FIG. 3C shows a state in which the sample 7 shown in FIG. 3B is irradiated with a beam of charged particles. This is because when the sample 7 was irradiated with a beam of charged particles (10 μmφ of carbon) under the conditions of FIG. 3A, the state of carbon deposited was observed with an optical microscope (not shown). It is an image. The black circles in the figure indicate the portions where the charged particles (carbon) are deposited. In this experiment, it is found that the charged particles are scattered as shown in the figure. In the experiment here, for example, the diameter of the carbon particles as particles is 10 μm, the filling amount is 0.5 g, and the supply amount of the charging chamber is 0.5 μm.
03 g, and the charging chamber supply time was 15 minutes.

[0052]

As described above, according to the present invention,
The microparticles are charged, accelerated and focused to irradiate a desired part of the sample, and the signal absorbed or emitted at that time is detected to display an image, and the fine particles are deposited on the part of the sample or the part of the sample is sampled. Can be processed. With these, a beam of arbitrary charged particles is irradiated on an arbitrary portion of the sample to deposit the charged particles to form a desired pattern or a mechanical component, or a beam of arbitrary charged particles is formed on an arbitrary portion of the sample. Irradiation makes it possible to process an arbitrary portion of the sample, and a distribution image of a kinetic energy of the portion of the sample when the sample is irradiated with a beam of arbitrary charged particles (positive or negative). Secondary electrons emitted from the sample,
Various physical properties can be analyzed by displaying a distribution map of light, X-rays, and the like.

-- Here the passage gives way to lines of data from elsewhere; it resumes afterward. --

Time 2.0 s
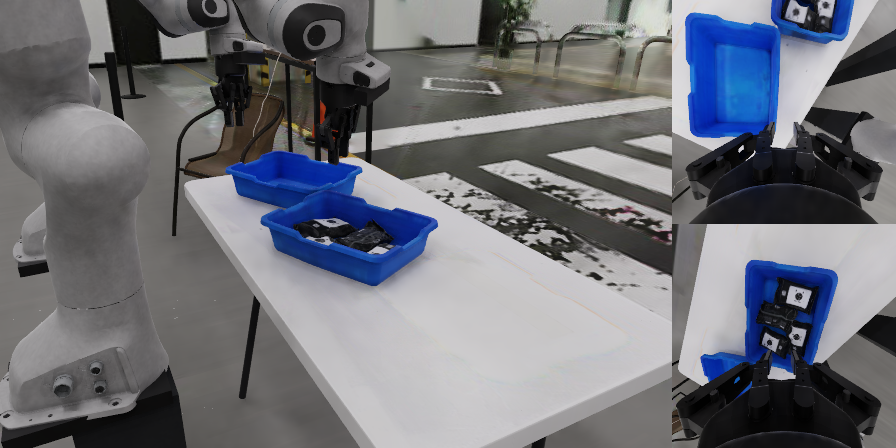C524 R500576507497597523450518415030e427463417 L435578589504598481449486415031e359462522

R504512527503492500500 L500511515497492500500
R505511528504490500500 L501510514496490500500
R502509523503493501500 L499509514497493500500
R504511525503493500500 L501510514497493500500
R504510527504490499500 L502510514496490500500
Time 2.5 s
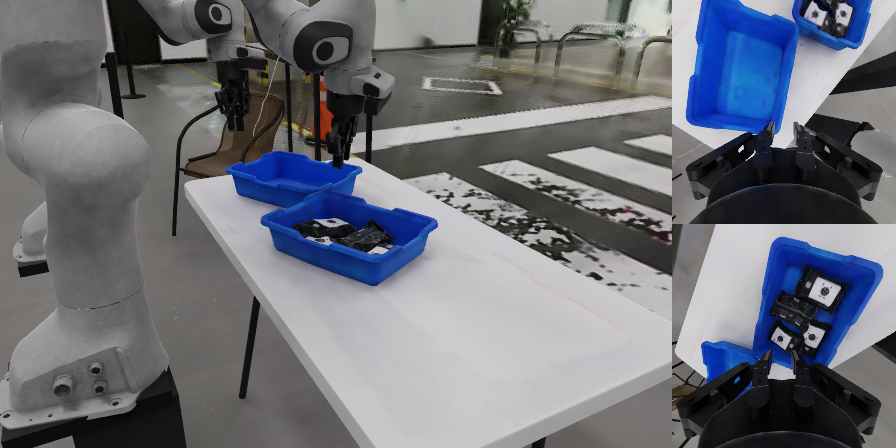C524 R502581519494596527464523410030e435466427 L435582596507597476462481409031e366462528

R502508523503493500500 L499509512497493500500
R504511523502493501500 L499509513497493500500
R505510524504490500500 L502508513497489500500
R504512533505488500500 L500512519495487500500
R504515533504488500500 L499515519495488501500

[Brief description of the drawings]

FIG. 1 is a configuration diagram of one embodiment of the present invention.

FIG. 2 is a configuration diagram of a specific example of the present invention.

FIG. 3 is a diagram illustrating an experiment of the present invention.

[Explanation of symbols]

 1: Particle gun 11: Vibration generator 12: Particle valve 13: Actuator 14: Charging electrode 15: Focusing electrode 16: Anode 2: Braking device 21: Blanker 22: Gun alignment 3: Focusing lens 4: Deflector 5: Objective Lens 6: Sample chamber 7: Sample 8: Shock detector 9: Sample stage 10: Secondary electron detector 31: Scintillator 32: Light guide 33: Photomultiplier tube 34: Shield cylinder 41: Butler lens 71: Piezoelectric particle landing Monitor 73: insulating material 73: electrode 74: piezoelectric element

Continuation of the front page (51) Int.Cl. ⁶ Identification symbol FI H01L 21/302 D (72) Inventor Shuichi Saito 203, Hirai 2196, Hinodecho, Nishitama-gun, Tokyo

Claims (3)

[Claims] 1. A particle gun for supplying charged particles and emitting charged charged particles to form a beam, and a lens for converging a beam of charged particles emitted from the particle gun and irradiating the beam as a narrow beam on a sample. And a deflector for deflecting a position where a beam narrowly focused on the sample by the lens is irradiated. 2. A detector for detecting a signal absorbed by the sample or a signal emitted from the sample when a beam narrowly focused on the sample is scanned by using the deflector; The charged particle drawing apparatus according to claim 1, further comprising a display device that displays an image based on the detected signal. 3. The method according to claim 1, wherein the beam deflected narrowly on the sample is positioned at a predetermined position using the deflector, and the charged particles are deposited on the sample, or the sample is processed by the charged particles. 3. The charged particle drawing apparatus according to claim 1 or 2.